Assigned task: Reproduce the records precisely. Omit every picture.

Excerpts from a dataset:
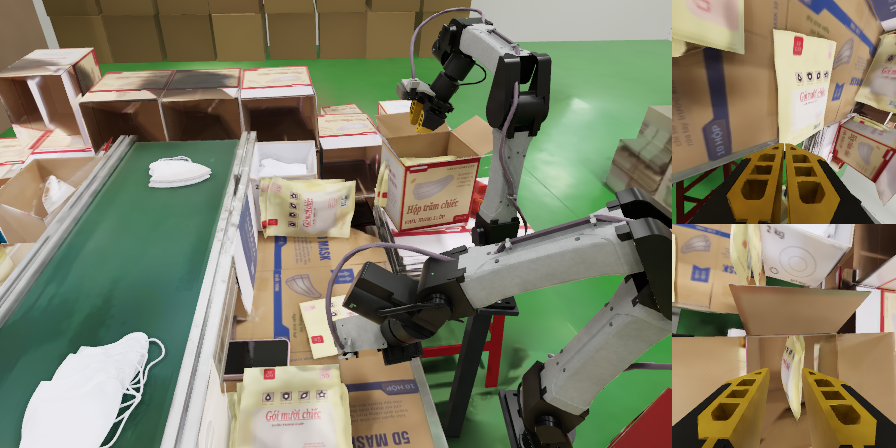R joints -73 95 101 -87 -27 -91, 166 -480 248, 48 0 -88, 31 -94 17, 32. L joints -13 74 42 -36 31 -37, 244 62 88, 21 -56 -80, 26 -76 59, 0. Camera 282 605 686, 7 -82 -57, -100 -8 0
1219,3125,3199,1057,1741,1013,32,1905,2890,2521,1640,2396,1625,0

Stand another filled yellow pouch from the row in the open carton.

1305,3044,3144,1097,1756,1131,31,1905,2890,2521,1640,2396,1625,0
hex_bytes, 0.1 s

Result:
R joints -73 95 101 -87 -27 -91, 166 -480 248, 48 0 -88, 31 -94 17, 32. L joints -13 74 42 -36 31 -37, 244 62 88, 21 -56 -80, 26 -76 59, 0. Camera 282 605 686, 7 -82 -57, -100 -8 0
1219,3125,3199,1057,1741,1013,32,1905,2890,2521,1640,2396,1625,0

Stand another filled yellow pouch from the row in the open carton.

1305,3044,3144,1097,1756,1131,31,1905,2890,2521,1640,2396,1625,0
hex_bytes, 0.1 s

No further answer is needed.